MAINZ / BAD KREUZNACH. Das Vorhaben, die Ladenöffnungszeiten in Rheinland-Pfalz zu liberalisieren und rechtssicher zu gestalten, ist vorerst am parlamentarischen Prozess gescheitert. Nachdem die Reform am Mittwoch im Arbeits- und Sozialausschuss des Landtags keine Mehrheit fand, entbrannte ein heftiger Streit zwischen FDP und CDU – mit direktem Bezug zur Stadt Bad Kreuznach.
Eigentlich sollte das neue Gesetz moderne Lösungen für digitale Kleinstsupermärkte ohne Personal schaffen und Traditionsveranstaltungen wie den Bad Kreuznacher Mantelsonntag rechtlich absichern. Doch daraus wird in dieser Wahlperiode wohl nichts mehr.
FDP wirft CDU „Verzögerungstaktik“ vor
Harte Kritik kommt von der FDP. Der Landtagsabgeordnete und Staatsminister Philipp Fernis bezeichnet das Vorgehen der CDU als „gezielte Verzögerungstaktik“. Die Union habe kurzfristig einen Antrag auf eine Anhörung gestellt, was eine Verabschiedung des Gesetzes vor der Landtagswahl unmöglich mache.
Besonders im Fokus der Liberalen steht dabei der wirtschaftspolitische Sprecher der CDU-Fraktion, der Bad Kreuznacher Dr. Helmut Martin. Fernis wirft seinem Abgeordneten-Kollegen vor, die Interessen seiner eigenen Heimatstadt zu ignorieren: „Ausgerechnet der Wirtschaftspolitiker aus Bad Kreuznach trägt die Verantwortung dafür, dass eine Reform scheitert, von der seine Stadt unmittelbar profitiert hätte“, so Fernis. Mit dem Gesetz wäre beispielsweise die rechtliche Unsicherheit bei Sonntagsöffnungen wie dem Mantelsonntag beendet worden.
CDU kontert: „Schlecht gemacht und zu spät“
Die CDU-Landtagsfraktion weist die Vorwürfe entschieden zurück und schiebt den „Schwarzen Peter“ an das zuständige Ministerium zurück. Marcus Klein, parlamentarischer Geschäftsführer der CDU, bezeichnete das Gesetz als „handwerklich schlecht gemacht“. Dass ein so sensibles Thema wie der Sonntagsschutz erst „auf den letzten Metern“ vor der Wahl eingebracht wurde, verhindere eine seriöse parlamentarische Beratung.

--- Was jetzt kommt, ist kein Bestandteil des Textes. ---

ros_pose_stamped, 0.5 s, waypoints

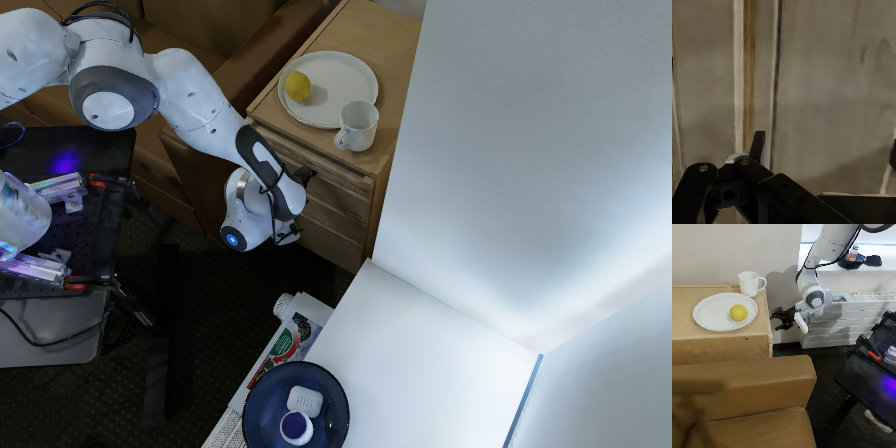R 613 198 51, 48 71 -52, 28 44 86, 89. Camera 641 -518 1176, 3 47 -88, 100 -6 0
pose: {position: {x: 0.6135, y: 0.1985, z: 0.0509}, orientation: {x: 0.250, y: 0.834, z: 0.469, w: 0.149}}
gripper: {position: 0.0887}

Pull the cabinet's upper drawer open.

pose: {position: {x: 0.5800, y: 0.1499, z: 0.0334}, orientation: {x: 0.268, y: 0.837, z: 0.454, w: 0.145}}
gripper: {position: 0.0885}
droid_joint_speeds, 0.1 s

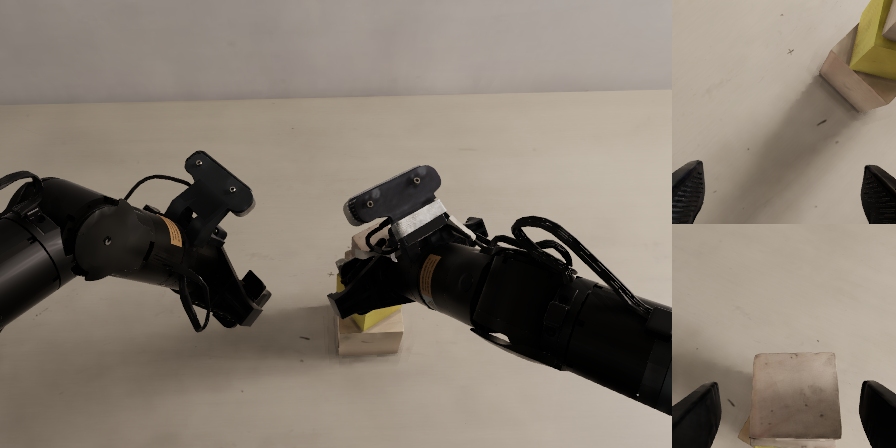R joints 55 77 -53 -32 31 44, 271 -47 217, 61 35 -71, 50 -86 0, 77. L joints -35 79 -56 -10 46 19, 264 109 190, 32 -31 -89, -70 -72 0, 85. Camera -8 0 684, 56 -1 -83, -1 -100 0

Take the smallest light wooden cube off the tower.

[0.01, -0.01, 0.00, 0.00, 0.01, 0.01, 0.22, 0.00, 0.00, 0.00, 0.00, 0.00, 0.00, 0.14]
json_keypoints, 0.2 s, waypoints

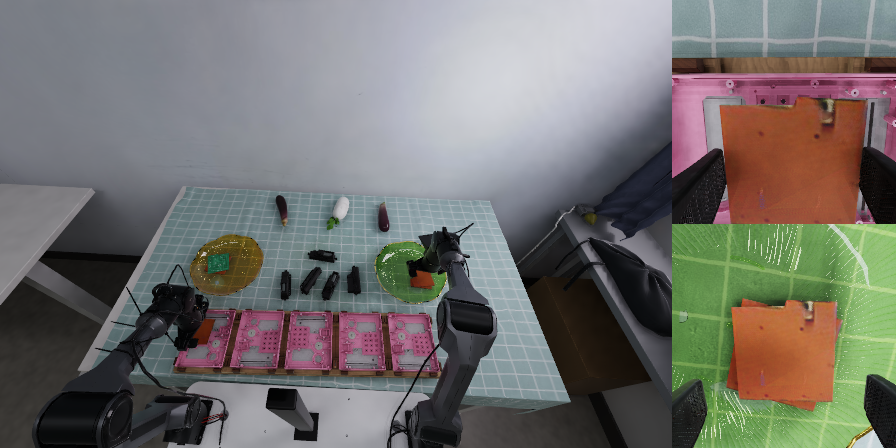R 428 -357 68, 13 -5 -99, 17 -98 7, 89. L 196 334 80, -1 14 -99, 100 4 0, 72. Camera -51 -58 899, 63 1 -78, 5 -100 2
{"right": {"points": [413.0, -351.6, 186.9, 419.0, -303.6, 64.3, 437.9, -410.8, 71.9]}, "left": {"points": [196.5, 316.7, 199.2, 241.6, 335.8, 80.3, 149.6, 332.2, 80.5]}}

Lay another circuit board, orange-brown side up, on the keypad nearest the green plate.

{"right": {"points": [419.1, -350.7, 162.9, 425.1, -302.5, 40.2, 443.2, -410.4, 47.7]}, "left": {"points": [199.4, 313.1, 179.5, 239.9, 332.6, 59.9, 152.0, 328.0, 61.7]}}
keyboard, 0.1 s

Die Union argumentiert, dass gerade innovative Versorgungsangebote im ländlichen Raum durch die „unausgereiften Regelungen“ des Entwurfs gefährdet seien. Man wolle Lösungen mit „Hand und Fuß“ statt Symbolpolitik kurz vor der Wahl. Den Vorwurf der Tatsachenverdrehung gab Klein direkt an die FDP zurück: Es passe nicht zu einer Rechtsstaatspartei, den Anspruch des Parlaments auf gründliche Beratung derart zu missachten.
Folgen für den Handel
Die Blockade hat handfeste Konsequenzen: Vor allem Betreiber von digitalen Kleinstsupermärkten und Verkaufsautomaten, die längst zum Alltag im ländlichen Raum gehören, bleiben in einer rechtlichen Grauzone. Auch der klassische Einzelhandel in den Innenstädten muss weiterhin ohne die erhoffte Planungssicherheit für verkaufsoffene Sonntage planen.
Während die FDP sich als „Anwältin des Einzelhandels“ sieht und der CDU eine Blockadehaltung vorwirft, beharrt die Union darauf, dass Gründlichkeit vor Schnelligkeit gehen müsse. Für Bad Kreuznach bedeutet das Scheitern vorerst: Die Diskussionen um rechtssichere Einkaufssonntage werden die Region auch nach der Wahl weiter beschäftigen.